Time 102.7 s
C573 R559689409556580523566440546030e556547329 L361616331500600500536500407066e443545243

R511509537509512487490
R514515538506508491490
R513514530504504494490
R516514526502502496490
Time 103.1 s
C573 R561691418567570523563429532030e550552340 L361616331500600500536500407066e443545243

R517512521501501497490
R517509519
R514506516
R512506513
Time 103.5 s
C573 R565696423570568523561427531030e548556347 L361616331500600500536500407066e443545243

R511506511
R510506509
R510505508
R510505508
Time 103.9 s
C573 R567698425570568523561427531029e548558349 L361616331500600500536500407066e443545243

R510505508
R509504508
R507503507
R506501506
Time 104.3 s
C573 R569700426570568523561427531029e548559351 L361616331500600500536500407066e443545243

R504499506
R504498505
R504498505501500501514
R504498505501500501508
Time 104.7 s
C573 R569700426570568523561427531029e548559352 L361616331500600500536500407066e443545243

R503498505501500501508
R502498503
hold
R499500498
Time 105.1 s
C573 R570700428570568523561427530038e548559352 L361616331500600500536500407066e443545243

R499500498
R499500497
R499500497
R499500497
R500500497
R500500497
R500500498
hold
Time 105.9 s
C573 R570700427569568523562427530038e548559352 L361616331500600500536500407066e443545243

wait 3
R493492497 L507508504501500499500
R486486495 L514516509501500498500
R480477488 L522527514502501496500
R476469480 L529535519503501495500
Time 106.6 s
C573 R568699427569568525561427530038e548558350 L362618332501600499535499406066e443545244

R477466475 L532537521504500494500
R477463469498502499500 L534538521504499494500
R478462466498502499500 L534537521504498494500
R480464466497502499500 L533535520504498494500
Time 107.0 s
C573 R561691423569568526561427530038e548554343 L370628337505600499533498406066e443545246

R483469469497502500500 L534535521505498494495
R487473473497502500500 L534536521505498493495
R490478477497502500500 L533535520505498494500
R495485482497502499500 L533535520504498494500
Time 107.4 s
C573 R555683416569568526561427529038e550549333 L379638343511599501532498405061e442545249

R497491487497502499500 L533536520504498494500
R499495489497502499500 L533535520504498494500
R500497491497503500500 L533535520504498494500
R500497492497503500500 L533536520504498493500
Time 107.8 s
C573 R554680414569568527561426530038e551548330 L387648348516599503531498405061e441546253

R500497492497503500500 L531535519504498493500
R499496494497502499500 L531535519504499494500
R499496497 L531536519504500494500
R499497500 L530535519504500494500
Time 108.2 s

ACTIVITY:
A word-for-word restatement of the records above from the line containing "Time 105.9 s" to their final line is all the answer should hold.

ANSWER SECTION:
Time 105.9 s
C573 R570700427569568523562427530038e548559352 L361616331500600500536500407066e443545243

wait 3
R493492497 L507508504501500499500
R486486495 L514516509501500498500
R480477488 L522527514502501496500
R476469480 L529535519503501495500
Time 106.6 s
C573 R568699427569568525561427530038e548558350 L362618332501600499535499406066e443545244

R477466475 L532537521504500494500
R477463469498502499500 L534538521504499494500
R478462466498502499500 L534537521504498494500
R480464466497502499500 L533535520504498494500
Time 107.0 s
C573 R561691423569568526561427530038e548554343 L370628337505600499533498406066e443545246

R483469469497502500500 L534535521505498494495
R487473473497502500500 L534536521505498493495
R490478477497502500500 L533535520505498494500
R495485482497502499500 L533535520504498494500
Time 107.4 s
C573 R555683416569568526561427529038e550549333 L379638343511599501532498405061e442545249

R497491487497502499500 L533536520504498494500
R499495489497502499500 L533535520504498494500
R500497491497503500500 L533535520504498494500
R500497492497503500500 L533536520504498493500
Time 107.8 s
C573 R554680414569568527561426530038e551548330 L387648348516599503531498405061e441546253

R500497492497503500500 L531535519504498493500
R499496494497502499500 L531535519504499494500
R499496497 L531536519504500494500
R499497500 L530535519504500494500
Time 108.2 s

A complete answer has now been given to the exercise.